Introduction

The UK is now counting down to the 23 June 2016 referendum on whether to stay in or leave the European Union. Dentons summarises the background to this momentous choice, and takes a deeper look at some of the legal issues involved in some key areas that would be impacted by a vote to leave the EU.

Background

On 17 December 2015, the European Union Referendum Act 2015 (the Referendum Act), came into force, providing for a referendum—to be held before the end of 2017—on the question: "Should the United Kingdom remain a member of the European Union or leave the European Union?". The Referendum Act explicitly requires the government to publish information to help voters make an informed choice in the referendum. This information must include:

  • details of the terms of any revised agreement with the EU, together with the government's opinion on what has been agreed; and
  • information about the rights and obligations accompanying EU membership, with examples of how non-EU countries manage a relationship with the EU.

The UK government entered into negotiations with the other EU Member States to address concerns over its existing EU membership. It sought a package of reforms in the four key areas of economic governance; competitiveness; sovereignty; and immigration. Its demands were set out in a letter of 10 November 2015 from the British Prime Minister to the President of the European Council (" A New Settlement for the United Kingdom in a Reformed European Union").

At the European Council meeting in Brussels on 18–19 February, the terms of a "new settlement" for Britain were finally agreed by all Member States. On 19 February, the Prime Minister issued a statement outlining the reforms that had been agreed. On 20 February, the agreement was put to the full UK Cabinet; the referendum date was set for 23 June; and the campaigning—on both sides of the debate—began.

In accordance with the provisions of the Referendum Act, the government published the terms of the new EU settlement on 22 February.

In the report—entitled " The Best of Both Worlds: The United Kingdom's Special Status in a Reformed European Union"—the government also made a clear recommendation that Britain remains in a reformed European Union.

Legal procedure for withdrawal

On 29 February, the Cabinet Office published " The Process for Withdrawing from the European Union", a document setting out the process that would follow a vote to leave the European Union, and the subsequent negotiations. It is helpful to consider the two elements of any withdrawal process, which can be summarised as:

EU process: Article 50 of the Treaty of the European Union1 states: "Any Member State may decide to withdraw in accordance with its own constitutional requirements." Briefly, the process is triggered by a notification from a Member State to the European Council of its intention to leave. Following a withdrawal notification, there is a two-year time period for negotiations to be carried out in accordance with guidelines issued by the European Council.

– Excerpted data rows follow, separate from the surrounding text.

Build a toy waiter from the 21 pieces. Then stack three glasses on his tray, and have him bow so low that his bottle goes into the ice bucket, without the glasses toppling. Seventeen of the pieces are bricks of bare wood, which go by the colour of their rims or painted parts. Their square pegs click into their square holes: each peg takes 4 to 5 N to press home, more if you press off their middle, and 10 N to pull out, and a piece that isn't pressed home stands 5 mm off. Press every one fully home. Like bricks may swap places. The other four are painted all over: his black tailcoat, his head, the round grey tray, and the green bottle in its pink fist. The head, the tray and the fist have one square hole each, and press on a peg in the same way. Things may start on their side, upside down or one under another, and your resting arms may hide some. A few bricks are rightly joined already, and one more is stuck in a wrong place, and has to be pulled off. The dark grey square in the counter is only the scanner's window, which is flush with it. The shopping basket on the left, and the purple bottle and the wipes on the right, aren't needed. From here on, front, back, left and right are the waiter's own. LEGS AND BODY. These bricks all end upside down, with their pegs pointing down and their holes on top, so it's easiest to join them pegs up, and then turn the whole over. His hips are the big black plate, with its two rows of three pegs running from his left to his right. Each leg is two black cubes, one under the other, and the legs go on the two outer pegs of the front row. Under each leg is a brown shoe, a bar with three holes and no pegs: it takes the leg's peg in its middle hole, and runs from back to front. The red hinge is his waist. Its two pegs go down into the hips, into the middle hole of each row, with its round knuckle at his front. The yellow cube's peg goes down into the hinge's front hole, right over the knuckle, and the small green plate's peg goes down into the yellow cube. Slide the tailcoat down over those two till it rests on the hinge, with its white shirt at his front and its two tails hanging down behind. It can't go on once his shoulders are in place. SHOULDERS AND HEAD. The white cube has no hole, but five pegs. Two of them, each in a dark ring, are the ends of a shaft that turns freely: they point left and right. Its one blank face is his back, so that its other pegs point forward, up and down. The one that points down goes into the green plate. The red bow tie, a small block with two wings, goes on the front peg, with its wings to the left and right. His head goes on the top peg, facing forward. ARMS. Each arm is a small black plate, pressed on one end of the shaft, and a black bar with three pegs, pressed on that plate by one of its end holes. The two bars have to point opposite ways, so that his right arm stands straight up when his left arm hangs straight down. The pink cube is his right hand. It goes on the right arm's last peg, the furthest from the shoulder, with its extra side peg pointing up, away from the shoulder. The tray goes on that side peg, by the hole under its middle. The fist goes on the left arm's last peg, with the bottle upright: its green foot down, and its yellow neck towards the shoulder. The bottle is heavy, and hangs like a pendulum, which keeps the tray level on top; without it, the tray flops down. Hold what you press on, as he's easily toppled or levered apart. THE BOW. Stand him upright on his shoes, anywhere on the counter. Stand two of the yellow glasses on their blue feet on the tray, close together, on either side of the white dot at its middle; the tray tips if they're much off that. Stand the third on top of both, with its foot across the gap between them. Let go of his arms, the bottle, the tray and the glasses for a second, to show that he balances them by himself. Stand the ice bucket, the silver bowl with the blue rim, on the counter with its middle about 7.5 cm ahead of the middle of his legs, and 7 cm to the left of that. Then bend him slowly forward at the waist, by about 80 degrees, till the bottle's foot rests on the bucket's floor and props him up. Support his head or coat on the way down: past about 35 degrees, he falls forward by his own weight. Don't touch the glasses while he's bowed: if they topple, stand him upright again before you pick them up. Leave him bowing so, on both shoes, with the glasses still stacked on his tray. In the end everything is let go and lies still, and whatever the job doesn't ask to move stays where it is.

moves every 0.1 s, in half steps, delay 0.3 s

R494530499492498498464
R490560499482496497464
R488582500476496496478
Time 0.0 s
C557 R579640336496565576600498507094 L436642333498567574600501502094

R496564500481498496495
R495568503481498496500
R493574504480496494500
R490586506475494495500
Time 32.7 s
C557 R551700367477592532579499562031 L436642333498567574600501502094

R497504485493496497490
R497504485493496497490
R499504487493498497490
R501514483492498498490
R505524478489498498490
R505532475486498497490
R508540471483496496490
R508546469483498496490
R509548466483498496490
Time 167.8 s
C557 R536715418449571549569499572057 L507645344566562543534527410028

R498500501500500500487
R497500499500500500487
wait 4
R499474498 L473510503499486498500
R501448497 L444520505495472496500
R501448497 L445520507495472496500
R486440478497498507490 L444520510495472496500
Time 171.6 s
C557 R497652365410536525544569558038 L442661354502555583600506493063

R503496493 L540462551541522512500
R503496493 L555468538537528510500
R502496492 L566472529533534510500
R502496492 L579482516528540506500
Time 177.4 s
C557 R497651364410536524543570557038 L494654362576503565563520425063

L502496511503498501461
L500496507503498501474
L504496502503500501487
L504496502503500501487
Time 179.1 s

UK process: There is no formal procedure under UK law for a withdrawal from the EU, so specific legislation would be required to make the necessary amendments to existing UK law. The starting point is likely to be the repeal of relevant provisions of the European Communities Act 1972, which makes obligations under EU Treaties binding in the UK and gives the UK government the power to make payments in line with its EU obligations. A large number of savings provisions and transitional arrangements are likely to be required, to preserve those parts of EU law—or the domestic legislation made under it—that are needed to avoid a legal vacuum in some areas.

On 2 March, the Cabinet Office released a further policy paper as part of the government's information obligations under the Referendum Act. " Alternatives to Membership: Possible Models for the United Kingdom Outside the European Union" looks at potential models for the UK's relationship with the EU, were it to vote to leave. Further information about the rights and obligations of the UK's membership of the EU will be published later.

The "Alternatives to Membership" paper discusses the options for the UK to have an ongoing relationship with the EU, in the event of a vote to leave. It provides examples of countries that are not members of the EU but have other arrangements with it: specifically Norway, Switzerland, Canada and Turkey. It also looks at a possible relation-ship based only on World Trade Organization membership. It sets out the main features and implications of each of the key existing models for the relationship, and assesses their suitability for the UK.

The paper concludes with the unequivocal repetition of the government's belief that no existing models outside the EU can provide the UK with the same advantages and influence that it has from its current status inside the EU.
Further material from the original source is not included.